Now Jessica could see that all her efforts to improve her posture – to sit up straight and stand up straight – had caused her to become tense.  In the end, after many years of posture-improvement and many years of job-related stress, her tension had reached a threshold.  Once that happened, even a relatively minor event, like a sneeze, could cause a major episode of pain.

Jessica learned something else during her Alexander lessons.  She not only had extra tension in her back, she also had it throughout her body.  No matter what she was doing, it was always there in the background.  It turns out that most people have some extra tension in their muscles (although thankfully most of us don’t have the kind of pain Jessica did)

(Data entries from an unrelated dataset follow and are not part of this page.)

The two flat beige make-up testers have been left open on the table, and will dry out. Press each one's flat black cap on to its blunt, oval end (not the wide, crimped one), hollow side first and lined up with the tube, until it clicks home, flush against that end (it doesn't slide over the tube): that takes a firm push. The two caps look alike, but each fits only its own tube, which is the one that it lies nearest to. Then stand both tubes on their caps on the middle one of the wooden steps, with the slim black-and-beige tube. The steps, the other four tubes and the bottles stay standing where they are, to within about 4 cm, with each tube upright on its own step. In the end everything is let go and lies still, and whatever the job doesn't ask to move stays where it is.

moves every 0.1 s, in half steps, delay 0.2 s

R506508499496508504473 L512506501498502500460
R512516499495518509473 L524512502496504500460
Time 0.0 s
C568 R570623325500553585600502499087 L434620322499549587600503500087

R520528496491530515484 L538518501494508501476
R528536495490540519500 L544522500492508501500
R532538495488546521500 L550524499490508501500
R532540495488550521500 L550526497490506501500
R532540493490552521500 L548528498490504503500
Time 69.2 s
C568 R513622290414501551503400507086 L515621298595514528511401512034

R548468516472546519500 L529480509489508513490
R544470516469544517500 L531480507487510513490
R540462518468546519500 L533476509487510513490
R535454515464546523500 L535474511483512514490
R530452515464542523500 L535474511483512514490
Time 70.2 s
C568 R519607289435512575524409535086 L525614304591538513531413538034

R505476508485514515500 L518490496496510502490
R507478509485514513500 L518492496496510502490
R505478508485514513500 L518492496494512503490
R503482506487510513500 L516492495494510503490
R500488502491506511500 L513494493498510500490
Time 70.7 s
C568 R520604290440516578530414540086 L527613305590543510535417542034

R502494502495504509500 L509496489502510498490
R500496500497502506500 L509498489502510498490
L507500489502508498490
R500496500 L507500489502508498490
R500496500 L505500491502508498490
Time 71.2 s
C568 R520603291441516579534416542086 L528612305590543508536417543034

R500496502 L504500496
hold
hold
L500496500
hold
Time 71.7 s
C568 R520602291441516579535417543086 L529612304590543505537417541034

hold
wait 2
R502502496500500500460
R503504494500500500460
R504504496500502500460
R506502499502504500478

Our background tension is a little bit like your refrigerator.  Think back to a time when you were in your kitchen and your refrigerator shut off.  Suddenly, the room got very quiet, and then you realized that, all this time, the refrigerator had been making a noise, a background hum, that you hadn’t been aware of.  It was only when the hum stopped, and the room got quiet, that you realized how loud the noise had been.

For most of us, our extra muscle tension is like that: it’s there all the time and we’re not even aware of it.  Then, when we take Alexander lessons, our teacher helps us “shut off” the tension for the first time.  That way, we learn how much “noise” we had inside, so to speak – and also how quiet our body can potentially be.

 

Let me get back to Jessica and her story.  During her Alexander lessons, she learned how to reduce the extra muscle tension in her back and in the rest of her body.  In addition, she learned how to improve the alignment of her head, neck and back.  As part of that process, she learned how to lengthen her spine so that there was much less pressure on her vertebrae.

As a result, she was pain free when I last saw her.

One final note.  Jessica wishes she’d had Alexander lessons as part of her rehabilitation right after her surgery.  She thinks that might have sped up her recovery.  She also wonders what might have happened if she’d had lessons five or seven years before the surgery.  It’s possible she might have been able to prevent all of her back problems.